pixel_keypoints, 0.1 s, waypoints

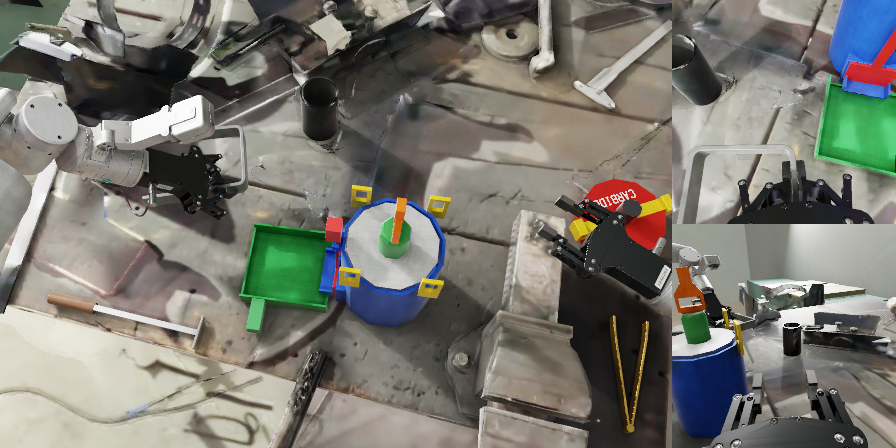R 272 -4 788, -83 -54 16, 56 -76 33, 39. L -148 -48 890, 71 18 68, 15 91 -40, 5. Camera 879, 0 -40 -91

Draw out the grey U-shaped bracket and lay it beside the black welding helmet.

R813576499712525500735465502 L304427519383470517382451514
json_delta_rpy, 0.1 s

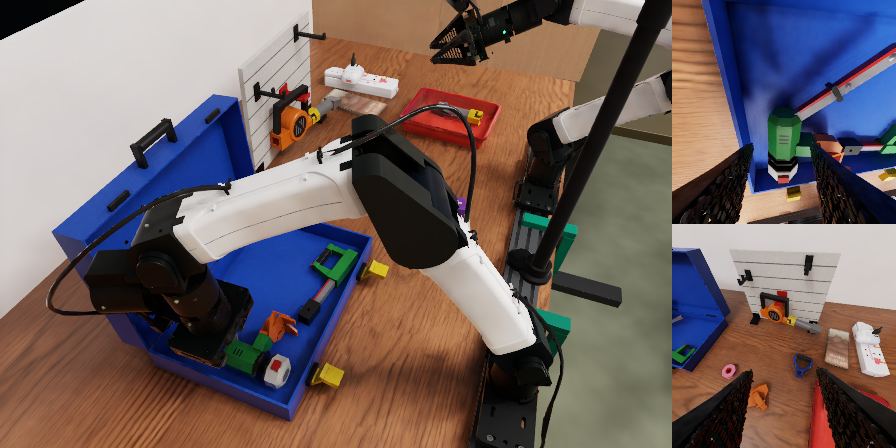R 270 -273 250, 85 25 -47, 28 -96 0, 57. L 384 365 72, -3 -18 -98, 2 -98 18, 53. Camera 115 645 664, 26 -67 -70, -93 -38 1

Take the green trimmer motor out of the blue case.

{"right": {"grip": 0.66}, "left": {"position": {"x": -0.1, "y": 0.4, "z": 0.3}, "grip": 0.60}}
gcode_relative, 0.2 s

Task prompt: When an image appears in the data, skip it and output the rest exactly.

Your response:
pixel_keypoints, 0.1 s, waypoints

R 272 -4 788, -83 -54 16, 56 -76 33, 39. L -148 -48 890, 71 18 68, 15 91 -40, 5. Camera 879, 0 -40 -91

Draw out the grey U-shaped bracket and lay it beside the black welding helmet.

R813576499712525500735465502 L304427519383470517382451514
json_delta_rpy, 0.1 s

R 270 -273 250, 85 25 -47, 28 -96 0, 57. L 384 365 72, -3 -18 -98, 2 -98 18, 53. Camera 115 645 664, 26 -67 -70, -93 -38 1

Take the green trimmer motor out of the blue case.

{"right": {"grip": 0.66}, "left": {"position": {"x": -0.1, "y": 0.4, "z": 0.3}, "grip": 0.60}}
gcode_relative, 0.2 s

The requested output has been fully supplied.